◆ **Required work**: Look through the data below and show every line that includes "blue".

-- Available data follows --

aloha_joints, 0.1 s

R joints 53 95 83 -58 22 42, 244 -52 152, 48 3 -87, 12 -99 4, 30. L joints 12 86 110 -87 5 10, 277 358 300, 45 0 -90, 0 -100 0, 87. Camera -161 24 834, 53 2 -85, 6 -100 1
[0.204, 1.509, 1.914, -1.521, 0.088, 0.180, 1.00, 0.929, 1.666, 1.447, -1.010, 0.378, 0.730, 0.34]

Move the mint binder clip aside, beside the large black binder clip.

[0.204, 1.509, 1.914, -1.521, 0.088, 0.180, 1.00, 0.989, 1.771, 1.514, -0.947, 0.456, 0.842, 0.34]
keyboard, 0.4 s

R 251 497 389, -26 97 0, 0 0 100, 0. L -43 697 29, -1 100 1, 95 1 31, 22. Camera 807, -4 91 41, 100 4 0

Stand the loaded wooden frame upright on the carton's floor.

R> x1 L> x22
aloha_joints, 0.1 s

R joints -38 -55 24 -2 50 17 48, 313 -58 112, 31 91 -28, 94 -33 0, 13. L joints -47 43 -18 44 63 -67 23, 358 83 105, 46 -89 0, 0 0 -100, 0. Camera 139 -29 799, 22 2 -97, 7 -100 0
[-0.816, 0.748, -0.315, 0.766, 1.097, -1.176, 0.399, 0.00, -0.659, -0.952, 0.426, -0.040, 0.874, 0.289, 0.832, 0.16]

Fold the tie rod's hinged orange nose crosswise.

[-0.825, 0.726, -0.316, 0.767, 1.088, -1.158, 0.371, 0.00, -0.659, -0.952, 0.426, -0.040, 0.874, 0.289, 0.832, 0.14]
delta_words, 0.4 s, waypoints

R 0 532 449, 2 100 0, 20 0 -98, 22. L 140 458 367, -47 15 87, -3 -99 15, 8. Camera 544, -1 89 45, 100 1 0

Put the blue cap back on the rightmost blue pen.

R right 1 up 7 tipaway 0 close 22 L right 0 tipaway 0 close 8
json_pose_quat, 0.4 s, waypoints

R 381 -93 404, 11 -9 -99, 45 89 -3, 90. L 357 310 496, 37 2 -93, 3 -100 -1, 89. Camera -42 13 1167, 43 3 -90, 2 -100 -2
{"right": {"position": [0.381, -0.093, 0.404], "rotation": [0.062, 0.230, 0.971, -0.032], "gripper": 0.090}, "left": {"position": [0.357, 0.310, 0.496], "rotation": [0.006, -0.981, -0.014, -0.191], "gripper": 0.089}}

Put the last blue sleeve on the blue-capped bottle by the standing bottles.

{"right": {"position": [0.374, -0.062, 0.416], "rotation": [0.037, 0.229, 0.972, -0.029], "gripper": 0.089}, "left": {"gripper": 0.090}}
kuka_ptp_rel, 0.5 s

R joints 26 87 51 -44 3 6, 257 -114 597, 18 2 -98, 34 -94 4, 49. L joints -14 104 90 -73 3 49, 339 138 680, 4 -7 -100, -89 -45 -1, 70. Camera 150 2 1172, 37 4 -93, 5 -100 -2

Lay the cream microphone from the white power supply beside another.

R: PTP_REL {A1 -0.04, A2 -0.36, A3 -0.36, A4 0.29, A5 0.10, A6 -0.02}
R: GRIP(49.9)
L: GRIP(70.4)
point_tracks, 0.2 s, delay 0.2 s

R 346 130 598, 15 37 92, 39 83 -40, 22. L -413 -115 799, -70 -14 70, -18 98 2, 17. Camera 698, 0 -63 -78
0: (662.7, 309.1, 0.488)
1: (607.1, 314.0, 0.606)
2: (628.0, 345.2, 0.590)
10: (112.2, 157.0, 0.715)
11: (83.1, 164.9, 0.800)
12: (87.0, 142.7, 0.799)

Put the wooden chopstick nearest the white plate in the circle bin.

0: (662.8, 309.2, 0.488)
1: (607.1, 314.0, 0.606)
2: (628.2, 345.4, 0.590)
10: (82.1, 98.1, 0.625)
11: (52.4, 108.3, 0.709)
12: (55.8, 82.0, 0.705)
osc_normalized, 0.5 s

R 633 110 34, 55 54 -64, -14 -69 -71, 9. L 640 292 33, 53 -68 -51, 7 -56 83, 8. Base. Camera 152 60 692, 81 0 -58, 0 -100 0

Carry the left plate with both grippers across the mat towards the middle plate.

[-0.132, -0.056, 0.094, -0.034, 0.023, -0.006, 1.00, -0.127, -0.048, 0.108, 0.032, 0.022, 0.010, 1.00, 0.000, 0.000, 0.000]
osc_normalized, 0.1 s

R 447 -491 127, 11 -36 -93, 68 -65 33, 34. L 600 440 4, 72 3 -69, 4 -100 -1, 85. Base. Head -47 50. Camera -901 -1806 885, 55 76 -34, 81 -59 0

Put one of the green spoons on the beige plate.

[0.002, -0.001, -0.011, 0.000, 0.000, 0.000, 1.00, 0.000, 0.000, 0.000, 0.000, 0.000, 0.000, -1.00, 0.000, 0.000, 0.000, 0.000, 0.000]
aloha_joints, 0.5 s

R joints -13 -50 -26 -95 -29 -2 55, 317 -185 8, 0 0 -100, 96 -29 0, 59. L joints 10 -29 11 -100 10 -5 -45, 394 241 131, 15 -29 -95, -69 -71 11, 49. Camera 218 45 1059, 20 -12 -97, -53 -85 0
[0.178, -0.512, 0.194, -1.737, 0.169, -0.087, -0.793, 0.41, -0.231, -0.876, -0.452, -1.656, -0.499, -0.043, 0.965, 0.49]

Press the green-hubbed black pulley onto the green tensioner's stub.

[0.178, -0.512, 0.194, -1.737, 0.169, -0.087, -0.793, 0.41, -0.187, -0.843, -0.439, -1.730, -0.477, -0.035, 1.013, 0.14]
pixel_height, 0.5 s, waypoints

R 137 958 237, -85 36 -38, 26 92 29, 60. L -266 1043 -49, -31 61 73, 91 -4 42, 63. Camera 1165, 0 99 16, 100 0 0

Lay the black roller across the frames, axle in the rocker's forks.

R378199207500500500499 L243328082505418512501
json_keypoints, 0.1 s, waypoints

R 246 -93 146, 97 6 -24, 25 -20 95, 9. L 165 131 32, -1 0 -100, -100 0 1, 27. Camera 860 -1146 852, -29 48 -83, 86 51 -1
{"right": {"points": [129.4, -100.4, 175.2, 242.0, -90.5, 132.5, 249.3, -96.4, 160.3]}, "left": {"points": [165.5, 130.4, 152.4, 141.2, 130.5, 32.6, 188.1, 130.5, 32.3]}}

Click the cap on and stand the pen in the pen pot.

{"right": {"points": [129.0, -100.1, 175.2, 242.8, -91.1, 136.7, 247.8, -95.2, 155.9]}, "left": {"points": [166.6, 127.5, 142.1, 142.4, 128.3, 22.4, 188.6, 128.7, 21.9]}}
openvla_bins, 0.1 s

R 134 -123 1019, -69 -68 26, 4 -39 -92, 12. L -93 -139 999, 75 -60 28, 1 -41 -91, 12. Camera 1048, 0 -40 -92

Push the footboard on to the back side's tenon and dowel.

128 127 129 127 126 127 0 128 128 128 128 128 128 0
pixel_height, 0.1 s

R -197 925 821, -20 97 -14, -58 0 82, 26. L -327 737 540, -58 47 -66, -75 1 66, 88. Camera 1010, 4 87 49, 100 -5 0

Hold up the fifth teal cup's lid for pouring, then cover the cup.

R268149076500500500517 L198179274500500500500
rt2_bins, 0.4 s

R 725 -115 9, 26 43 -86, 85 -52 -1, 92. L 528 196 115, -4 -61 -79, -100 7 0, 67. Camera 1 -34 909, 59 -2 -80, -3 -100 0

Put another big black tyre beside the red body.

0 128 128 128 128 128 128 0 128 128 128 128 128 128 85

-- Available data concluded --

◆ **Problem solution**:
Put the blue cap back on the rightmost blue pen.
Put the last blue sleeve on the blue-capped bottle by the standing bottles.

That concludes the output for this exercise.